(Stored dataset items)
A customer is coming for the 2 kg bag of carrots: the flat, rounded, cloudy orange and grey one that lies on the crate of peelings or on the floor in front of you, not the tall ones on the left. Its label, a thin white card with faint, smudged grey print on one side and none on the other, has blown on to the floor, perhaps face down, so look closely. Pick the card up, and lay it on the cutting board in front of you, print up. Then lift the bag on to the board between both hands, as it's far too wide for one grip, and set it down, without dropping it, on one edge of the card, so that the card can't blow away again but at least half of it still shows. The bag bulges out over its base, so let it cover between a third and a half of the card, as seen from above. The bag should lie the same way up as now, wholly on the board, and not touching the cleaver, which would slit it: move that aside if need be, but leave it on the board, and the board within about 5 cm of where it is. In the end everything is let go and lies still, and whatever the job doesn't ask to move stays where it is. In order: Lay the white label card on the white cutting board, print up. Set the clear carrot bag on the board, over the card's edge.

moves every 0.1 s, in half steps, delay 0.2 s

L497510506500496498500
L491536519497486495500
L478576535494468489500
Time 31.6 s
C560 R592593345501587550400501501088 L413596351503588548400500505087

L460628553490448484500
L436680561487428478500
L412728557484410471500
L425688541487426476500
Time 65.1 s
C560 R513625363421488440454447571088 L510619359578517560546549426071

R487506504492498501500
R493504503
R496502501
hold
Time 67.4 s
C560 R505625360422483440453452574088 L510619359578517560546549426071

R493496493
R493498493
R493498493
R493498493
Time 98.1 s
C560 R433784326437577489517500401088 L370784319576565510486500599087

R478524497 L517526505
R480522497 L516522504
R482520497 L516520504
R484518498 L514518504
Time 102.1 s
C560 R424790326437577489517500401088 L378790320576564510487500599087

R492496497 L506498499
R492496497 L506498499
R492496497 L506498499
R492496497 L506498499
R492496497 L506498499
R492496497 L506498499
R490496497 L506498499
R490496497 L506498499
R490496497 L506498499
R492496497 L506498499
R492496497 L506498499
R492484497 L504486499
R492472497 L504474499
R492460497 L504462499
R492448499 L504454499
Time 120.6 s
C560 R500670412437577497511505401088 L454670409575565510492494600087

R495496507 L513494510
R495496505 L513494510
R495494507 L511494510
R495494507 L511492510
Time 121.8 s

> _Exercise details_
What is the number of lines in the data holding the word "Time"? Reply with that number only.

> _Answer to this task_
7